Euler Hermes, the world’s largest trade credit insurance provider, said in its latest regional assessment, that the sanitary crisis triggered by COVID-19 has had a dual impact on the food and beverages industry in the UAE.
The beverage segment, Euler Hermes said, suffered setbacks in a domino effect amid the slowdown of travel in the UAE and globally. Subsequent lockdowns have disrupted the steady growth of global trade and put agrifood supply chains under strain leading to a skyrocketing demand for online food deliveries, increasing the demand for packaged meals and higher local consumption.
However, HORECA’s (hotels, restaurants, catering) loss has been retail’s gain, and the sound financial performance of large food manufacturers has cushioned the pandemic’s fallout.

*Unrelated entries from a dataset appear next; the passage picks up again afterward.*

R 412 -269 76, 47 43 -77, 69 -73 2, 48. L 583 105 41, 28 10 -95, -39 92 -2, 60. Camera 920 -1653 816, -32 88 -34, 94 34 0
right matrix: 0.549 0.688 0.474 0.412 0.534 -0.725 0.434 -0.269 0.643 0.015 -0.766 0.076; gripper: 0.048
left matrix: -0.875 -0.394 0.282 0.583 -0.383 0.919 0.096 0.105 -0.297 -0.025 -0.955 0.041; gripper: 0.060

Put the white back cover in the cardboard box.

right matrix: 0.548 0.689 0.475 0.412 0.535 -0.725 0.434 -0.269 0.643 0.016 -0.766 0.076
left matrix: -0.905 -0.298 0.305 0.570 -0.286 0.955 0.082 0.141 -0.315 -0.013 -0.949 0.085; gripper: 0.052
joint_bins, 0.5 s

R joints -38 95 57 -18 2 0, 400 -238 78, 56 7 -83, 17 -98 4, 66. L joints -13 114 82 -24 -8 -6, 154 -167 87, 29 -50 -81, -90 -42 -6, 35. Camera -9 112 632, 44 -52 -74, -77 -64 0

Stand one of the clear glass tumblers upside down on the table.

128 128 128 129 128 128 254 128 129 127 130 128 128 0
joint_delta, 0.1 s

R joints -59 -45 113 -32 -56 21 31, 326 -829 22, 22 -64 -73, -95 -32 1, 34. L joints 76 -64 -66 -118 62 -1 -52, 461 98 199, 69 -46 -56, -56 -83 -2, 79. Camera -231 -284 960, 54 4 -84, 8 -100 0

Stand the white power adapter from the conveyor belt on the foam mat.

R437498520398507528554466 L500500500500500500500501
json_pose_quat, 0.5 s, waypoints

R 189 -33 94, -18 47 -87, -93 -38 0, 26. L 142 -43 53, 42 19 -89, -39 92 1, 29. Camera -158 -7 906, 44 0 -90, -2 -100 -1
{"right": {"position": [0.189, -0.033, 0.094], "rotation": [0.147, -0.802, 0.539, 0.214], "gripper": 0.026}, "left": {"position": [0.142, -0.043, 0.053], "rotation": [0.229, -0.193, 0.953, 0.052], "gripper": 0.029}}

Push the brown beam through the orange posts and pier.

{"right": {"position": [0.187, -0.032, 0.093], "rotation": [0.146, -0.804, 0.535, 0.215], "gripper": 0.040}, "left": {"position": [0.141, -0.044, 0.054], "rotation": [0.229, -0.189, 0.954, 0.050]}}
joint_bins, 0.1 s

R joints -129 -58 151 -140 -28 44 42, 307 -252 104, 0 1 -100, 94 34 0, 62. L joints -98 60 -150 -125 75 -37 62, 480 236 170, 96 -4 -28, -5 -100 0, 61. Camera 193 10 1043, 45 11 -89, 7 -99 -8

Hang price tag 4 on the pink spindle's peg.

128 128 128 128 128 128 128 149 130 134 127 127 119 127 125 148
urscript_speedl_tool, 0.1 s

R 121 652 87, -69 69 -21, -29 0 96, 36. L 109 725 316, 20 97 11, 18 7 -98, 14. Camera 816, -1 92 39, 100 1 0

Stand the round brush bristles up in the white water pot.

On regional implications, Jean Claus, CEO, Euler Hermes GCC, said that despite the disruptive developments for travel, tourism, and food supply chains amid the pandemic, the UAE and the GCC overall have fared well in relation to food supply as they had put in place food security measures well before the Sars-CoV2 crisis.
“Food supply chains are likely to be fundamentally altered in the future with more stress on shorter turnaround time, reliance on e-commerce to reach more customers, growing consumer preference for healthy, nutritious and high-quality food imports,” Claus said.
The UAE, like its GCC neighbors, relies on imports to meet food requirements with local agricultural production contributing 0.1 percent to GDP. With tourism markets cautiously reopening, the F&B industry has received some tailwinds in recent months, with Germany or China having been put on the green list of Abu Dhabi. Visitors from both the countries can enter Abu Dhabi quarantine-free.
Euler Hermes GCC has put the F&B sector of the UAE and all six GCC countries (UAE plus Saudi Arabia, Kuwait, Bahrain, Qatar, Oman) at “Medium Risk”, whereby the long-term outlook remains stable.